He flicked at his curls. “I wasn’t trying to jump down your throat.”
Then what was he trying to do?
His gaze found the floor. He cursed. “Got an actual shot glass in this bitch?” he asked, my brow jumping. His jaw shifted. “I don’t drink shots out of fucking milk glasses.”
He pulled the bourbon over, completely serious. I eyed him. “I’m not driving your ass home.”
“I’ll call a ride share. Just get the fucking glass.”
I did, giving him what he asked for. He downed that shit like it was nothing before taking another. He chuckled. “You actually have good taste in bourbon, little.”
A compliment, and from this guy. I smiled. “Some stuff I brought down from Chi-Town.” I’d gotten it with my fake ID.
Ares nodded. “It’s good,” he said, but he didn’t take another glass. He studied the room. “Got any snacks or are you going to continue being a piss-poor hostess?”
He said this, but he smiled, and for some reason, I didn’t immediately throw an insult at him. I chuckled. “What do you like to eat?”
As it turned out, everything, and I ended up defrosting what felt like half the freezer. Bru kept a lot of garbage around the house, frozen cheese sticks and wings. I ended up being pretty hungry too, so I made it all, and Ares didn’t protest. I really didn’t know why I was entertaining his presence here. When we’d gotten here, I’d wanted him out of my house.

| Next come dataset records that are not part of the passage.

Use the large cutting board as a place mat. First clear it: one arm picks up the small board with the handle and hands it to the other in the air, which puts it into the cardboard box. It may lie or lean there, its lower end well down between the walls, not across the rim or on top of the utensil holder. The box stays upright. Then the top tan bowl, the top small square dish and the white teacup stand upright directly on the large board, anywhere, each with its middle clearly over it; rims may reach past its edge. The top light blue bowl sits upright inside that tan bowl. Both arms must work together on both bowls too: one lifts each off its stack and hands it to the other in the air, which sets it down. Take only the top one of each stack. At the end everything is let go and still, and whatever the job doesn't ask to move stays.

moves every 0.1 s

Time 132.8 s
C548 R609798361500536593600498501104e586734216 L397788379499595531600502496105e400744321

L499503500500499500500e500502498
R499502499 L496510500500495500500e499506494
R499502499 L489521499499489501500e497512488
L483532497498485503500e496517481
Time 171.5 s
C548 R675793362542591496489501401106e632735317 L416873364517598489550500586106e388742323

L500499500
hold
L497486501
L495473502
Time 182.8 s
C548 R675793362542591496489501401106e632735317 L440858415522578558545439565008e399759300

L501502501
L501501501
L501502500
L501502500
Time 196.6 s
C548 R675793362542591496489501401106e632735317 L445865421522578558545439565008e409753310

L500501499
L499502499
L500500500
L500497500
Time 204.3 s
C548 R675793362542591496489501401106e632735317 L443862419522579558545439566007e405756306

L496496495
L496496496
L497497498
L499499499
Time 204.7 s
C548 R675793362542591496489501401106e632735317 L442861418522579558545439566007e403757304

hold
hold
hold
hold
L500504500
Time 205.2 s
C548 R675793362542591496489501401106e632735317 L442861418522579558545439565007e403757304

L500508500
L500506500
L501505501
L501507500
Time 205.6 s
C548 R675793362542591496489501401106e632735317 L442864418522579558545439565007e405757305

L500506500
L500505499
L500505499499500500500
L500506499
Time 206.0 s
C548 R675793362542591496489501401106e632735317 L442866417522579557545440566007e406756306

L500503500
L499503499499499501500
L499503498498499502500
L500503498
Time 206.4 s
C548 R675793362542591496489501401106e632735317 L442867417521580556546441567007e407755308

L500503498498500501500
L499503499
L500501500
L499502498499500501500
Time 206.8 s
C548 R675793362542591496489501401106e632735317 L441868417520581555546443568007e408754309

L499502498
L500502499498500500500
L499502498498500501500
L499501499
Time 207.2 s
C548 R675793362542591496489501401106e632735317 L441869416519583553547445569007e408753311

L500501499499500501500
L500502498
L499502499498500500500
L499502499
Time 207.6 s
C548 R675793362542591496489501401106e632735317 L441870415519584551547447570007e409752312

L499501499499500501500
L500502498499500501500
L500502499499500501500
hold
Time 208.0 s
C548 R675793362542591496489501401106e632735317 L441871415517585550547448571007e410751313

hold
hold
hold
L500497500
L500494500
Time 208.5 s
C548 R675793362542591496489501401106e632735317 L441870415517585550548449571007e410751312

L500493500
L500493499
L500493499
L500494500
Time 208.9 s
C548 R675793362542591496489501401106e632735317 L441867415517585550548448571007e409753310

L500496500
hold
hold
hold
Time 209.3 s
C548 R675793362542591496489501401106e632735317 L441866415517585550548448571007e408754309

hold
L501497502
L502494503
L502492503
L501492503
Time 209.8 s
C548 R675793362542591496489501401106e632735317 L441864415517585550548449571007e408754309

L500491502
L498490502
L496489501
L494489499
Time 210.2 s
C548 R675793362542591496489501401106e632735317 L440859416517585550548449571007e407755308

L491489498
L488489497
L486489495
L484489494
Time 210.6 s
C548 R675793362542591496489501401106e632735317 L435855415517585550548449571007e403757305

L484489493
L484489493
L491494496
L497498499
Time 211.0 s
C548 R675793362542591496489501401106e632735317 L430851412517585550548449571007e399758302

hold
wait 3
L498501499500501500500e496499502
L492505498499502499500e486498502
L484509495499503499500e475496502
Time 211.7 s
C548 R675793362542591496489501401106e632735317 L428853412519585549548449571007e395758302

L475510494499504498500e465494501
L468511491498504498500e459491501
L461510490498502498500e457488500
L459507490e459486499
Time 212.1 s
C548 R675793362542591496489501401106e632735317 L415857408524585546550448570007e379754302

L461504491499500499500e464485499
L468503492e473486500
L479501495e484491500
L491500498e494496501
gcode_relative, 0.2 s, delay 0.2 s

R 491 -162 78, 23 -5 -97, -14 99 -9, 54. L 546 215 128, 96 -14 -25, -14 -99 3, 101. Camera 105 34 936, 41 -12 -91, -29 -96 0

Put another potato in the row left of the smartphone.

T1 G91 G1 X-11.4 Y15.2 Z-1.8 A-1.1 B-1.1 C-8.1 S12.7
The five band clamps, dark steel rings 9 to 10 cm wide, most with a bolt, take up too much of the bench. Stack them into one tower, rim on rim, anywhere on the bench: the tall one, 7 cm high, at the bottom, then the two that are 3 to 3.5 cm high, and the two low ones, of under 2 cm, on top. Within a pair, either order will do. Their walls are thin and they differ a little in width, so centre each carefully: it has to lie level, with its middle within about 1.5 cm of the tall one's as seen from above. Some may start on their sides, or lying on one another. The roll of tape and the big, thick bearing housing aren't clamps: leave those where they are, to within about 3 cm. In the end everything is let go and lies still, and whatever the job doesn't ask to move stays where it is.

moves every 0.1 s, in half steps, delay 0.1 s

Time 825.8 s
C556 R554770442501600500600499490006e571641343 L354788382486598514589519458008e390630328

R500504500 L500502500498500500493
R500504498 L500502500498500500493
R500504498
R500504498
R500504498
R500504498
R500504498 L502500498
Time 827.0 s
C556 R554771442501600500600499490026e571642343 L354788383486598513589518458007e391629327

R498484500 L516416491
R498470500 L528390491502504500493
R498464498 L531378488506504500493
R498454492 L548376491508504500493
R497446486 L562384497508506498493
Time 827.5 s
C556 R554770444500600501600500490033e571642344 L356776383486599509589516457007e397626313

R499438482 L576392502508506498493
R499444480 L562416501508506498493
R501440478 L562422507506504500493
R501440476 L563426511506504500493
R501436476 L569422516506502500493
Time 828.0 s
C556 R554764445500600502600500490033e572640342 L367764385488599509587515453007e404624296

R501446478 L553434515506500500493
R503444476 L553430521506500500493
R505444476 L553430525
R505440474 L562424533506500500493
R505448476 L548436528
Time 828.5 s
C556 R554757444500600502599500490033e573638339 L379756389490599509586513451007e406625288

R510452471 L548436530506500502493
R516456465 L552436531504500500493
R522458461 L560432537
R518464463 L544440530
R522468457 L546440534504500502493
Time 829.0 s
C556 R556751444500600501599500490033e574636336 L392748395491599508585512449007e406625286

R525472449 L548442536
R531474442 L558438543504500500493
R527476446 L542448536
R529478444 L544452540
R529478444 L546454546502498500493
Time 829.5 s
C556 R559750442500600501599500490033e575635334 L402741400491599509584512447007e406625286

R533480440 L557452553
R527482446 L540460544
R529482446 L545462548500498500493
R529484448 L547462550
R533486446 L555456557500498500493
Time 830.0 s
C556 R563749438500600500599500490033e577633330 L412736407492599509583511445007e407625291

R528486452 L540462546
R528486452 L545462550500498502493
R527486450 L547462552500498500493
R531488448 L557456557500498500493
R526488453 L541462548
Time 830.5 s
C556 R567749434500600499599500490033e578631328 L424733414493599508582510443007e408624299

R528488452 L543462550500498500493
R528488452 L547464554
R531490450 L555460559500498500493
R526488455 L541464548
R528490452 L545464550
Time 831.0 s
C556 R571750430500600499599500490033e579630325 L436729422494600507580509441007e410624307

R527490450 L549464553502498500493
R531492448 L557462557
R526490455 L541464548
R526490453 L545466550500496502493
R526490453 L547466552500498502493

“Pick your poison.” I tossed him the remote from the living room. We’d assembled all the garbage food out there with our booze, and seeing Ares in my brother’s easy chair was frickin’ hilarious. Bru may be a large boy but he wasn’t nearly as tall as Ares. With his legs stretched out, my brother’s teammate basically had his long legs breaching the opposite side beneath the coffee table.
Ares barked a laugh, a bowl of cheese puffs in his lap. “You’re giving me a lot of trust, little.”
“Just pick something, Wolf,” I tossed. I popped a piece of popcorn chicken in my mouth. “And it better be good.”
I angled back to see him actually smiling from my brother’s chair. He said that name was on loan, but I was only forty percent sure I’d get away with calling him that.
“I got something for you,” he said, and when he grinned, it appeared I did get away with what I said. He proceeded to change the channel to The Office, and I was surprised. That was like my favorite television show.
“You like The Office?” I asked, taking a blanket from behind the couch. I put it over my legs while I ate chicken.
Ares grabbed a wing off our island of junk. We’d arranged it all out on the coffee table for easy access. He
lifted a shoulder. “It’s cool. Jim fucking kills me.”
“And Dwight.”
“Yeah.” He faced me. “Wanna binge-watch? Now that I’m up, I don’t think I’m going to sleep anytime soon.”
I probably wouldn’t either. Not with everything that just happened.
I could use a laugh or two. “Only if you don’t fucking talk. I hate when people talk while I’m watching stuff.”
He lifted a hand, then proceeded to turn up the television. This was not how I’d thought the evening would go, and though Ares’s laughter boomed over the set almost right away at the show, his distraction didn’t annoy me. If anything, his laughter made me laugh too.
We laughed together which should be weird, but as we watched, it wasn’t. Actually, watching TV with him felt a lot like painting with him. It felt, I don’t know, easy.
I really didn’t think I’d sleep that night, but my lids definitely started feeling heavy during the show. I fought sleep for as long as I could, but I must have drifted off sometime between episodes. I was totally in and out of sleep because, at one point, I thought I felt a set of hands tugging my blanket up when it slid.
“Night, P,” I heard a voice say, but that couldn’t have been true. My name didn’t begin with a P.
I must have been dreaming.
Chapter Twenty-One
Sloane
A crash jerked me awake, my head rising from a couch pillow.